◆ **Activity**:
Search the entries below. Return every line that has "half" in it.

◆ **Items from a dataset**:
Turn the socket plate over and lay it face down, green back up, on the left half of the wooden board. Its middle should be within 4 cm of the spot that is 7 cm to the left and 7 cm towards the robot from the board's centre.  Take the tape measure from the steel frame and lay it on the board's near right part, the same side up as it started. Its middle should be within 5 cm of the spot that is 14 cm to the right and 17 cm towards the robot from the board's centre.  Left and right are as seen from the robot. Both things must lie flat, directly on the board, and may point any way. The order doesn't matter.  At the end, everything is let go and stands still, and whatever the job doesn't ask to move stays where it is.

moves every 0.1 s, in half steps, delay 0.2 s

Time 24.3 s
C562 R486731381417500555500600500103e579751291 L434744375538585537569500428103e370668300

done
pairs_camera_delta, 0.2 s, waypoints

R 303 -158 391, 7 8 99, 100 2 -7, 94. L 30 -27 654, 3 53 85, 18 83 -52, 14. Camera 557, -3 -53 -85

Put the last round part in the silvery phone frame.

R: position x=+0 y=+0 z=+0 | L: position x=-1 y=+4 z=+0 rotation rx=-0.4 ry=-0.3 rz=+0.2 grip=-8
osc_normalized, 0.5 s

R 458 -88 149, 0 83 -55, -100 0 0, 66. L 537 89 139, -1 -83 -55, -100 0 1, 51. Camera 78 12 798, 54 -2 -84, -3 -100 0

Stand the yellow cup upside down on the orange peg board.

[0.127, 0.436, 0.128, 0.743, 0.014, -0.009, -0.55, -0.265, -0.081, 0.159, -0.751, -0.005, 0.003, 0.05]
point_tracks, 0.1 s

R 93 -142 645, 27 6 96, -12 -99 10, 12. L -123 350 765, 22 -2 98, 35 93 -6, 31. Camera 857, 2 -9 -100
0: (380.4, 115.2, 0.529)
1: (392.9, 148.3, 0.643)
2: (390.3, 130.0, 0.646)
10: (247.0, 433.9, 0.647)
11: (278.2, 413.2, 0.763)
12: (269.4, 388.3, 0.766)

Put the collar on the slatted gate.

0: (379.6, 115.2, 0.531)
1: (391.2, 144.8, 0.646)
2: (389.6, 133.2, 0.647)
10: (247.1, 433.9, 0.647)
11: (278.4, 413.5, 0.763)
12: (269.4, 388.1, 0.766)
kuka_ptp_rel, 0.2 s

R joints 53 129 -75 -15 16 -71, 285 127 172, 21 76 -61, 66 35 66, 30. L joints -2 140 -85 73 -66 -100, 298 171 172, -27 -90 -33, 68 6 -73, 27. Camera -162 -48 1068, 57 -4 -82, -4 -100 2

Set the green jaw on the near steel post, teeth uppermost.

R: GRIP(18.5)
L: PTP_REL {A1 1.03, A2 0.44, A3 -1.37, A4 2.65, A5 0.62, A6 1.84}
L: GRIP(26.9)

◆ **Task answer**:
Turn the socket plate over and lay it face down, green back up, on the left half of the wooden board. Its middle should be within 4 cm of the spot that is 7 cm to the left and 7 cm towards the robot from the board's centre.  Take the tape measure from the steel frame and lay it on the board's near right part, the same side up as it started. Its middle should be within 5 cm of the spot that is 14 cm to the right and 17 cm towards the robot from the board's centre.  Left and right are as seen from the robot. Both things must lie flat, directly on the board, and may point any way. The order doesn't matter.  At the end, everything is let go and stands still, and whatever the job doesn't ask to move stays where it is.
moves every 0.1 s, in half steps, delay 0.2 s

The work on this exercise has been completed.